Improper but not imprecise grammatically, the title of this post will hopefully become understandable in a moment. Which moment when for you?
David Lynch the filmmaker is an artist exploring the verb of duality, the artifice of art as it is involved in the real of reality. Even he may not know what his movies are about, but he knows how they make him feel, he knows how he reacts to what he has done as a filmmaker.
If he were a Christian, Lynch would have an entire new duality to explore, which bring us to the subject of this post.
In the world, but not of it. We are born here in sin; some of us are granted citizenship of Heaven through the work of Jesus Christ; but we are still living here, which makes us aliens on our own former shores.
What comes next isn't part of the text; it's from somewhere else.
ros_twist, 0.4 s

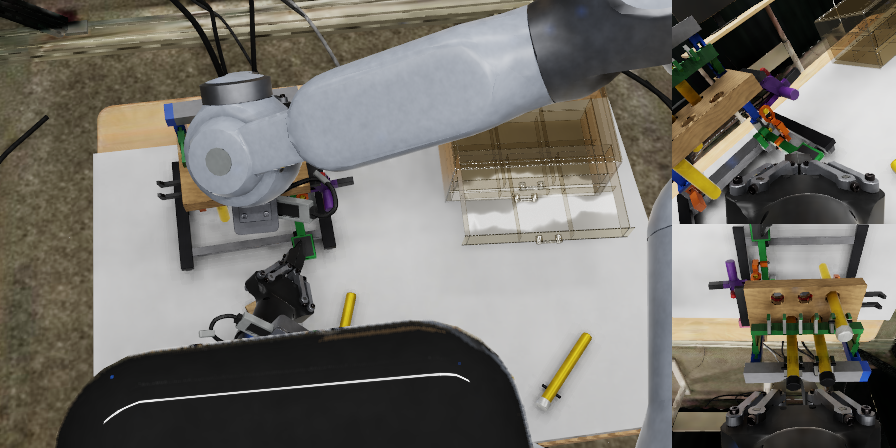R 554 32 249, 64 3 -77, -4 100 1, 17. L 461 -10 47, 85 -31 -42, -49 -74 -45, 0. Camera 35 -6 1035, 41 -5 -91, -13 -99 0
Here’s where the debate never abates:
What is it to be so earthly minded as to be no Heavenly good? We’ve heard the example used of a stained glass salt shaker-we are the salt of the earth, but we do no good at all if we stay in the shaker. We are intended to be out and about, mixing in the world although not becoming ‘worldly’, as when the salt loses its flavor, becoming good for nothing but to be trampled underfoot.
It is possible for good Christians to hermetically seal themselves off from the world. Not just Amish groups of families, either. With Christian home schooling, only playing with like minded Christian kids, going to a Christian college, becoming a Christian pastor/teacher/worker/store owner/admin/salesperson/etc. a Christian can go through their entire lives separated from the world. I am not mocking or picking on such Christians: if that is the path God has set for you, Praise God!
But such a Christian may not understand me, or the path I have been set on.
I am more worldly than some of my brethren and sistren. To them I may seem TOO worldly.
Have I been corrupted by the world? Read on.
I used to visit in a church that held that going to movies was too worldly. I’ve mentioned this before: it was a Big Deal when we went, against church regulations, to see “Chariots Of Fire” in a movie theater in the company of our pastor. We also were not supposed to ever play cards, according to that church…even though I played card games with one of the elder members most Saturday nights.
I have struggled with sin just the same as every child of God does. I have known the Blessings of God and His Grace, just as we all do who are called by His name. But I also am comfortable in this world in way which some will not understand. I not only know who David Lynch is, but I enjoy some of his work.
The duality we all struggle with: physically living and working here while awaiting the move to our true home in Heaven works itself out differently for each of us. I remain salt in a world that needs salt. I don’t worry about losing my flavor, or favor with God, as I feel that I am where He wants me to be, doing what He wants me to do. I haven’t nearly got all of the answers, but I am comfortable with the questions.
During my seven year sojourn in the desert of Las Vegas I never went to church, and did nothing for God’s kingdom. That ‘dry spell’ where I hardly prayed or opened the Bible is a part of my path, too. I don’t know why I ran from God, but I know that He has never been thwarted in any way, and eventually I returned to fellowship.
Have I been corrupted by the world? No-the world has been improved because God has left me here to improve it. I am in no more danger of losing my Salvation than I am of growing another arm or head.
We CAN lose our sanctification, which brings about the struggle of natures, which we fight every day.
I want to always be moving closer to God, be sanctified, but I often fail. I don’t blame the world for seducing me-that blame rests on me. But Praise God for His mercies never fail, His forgiveness happens more often than the seventy times seven squared into Eternity.
Friend, whatever path God has set you on, vaya con Dios. If He sets you making tents and preaching, or keeps you a simple fisherman, or an office worker slaving over a warm computer…go with God.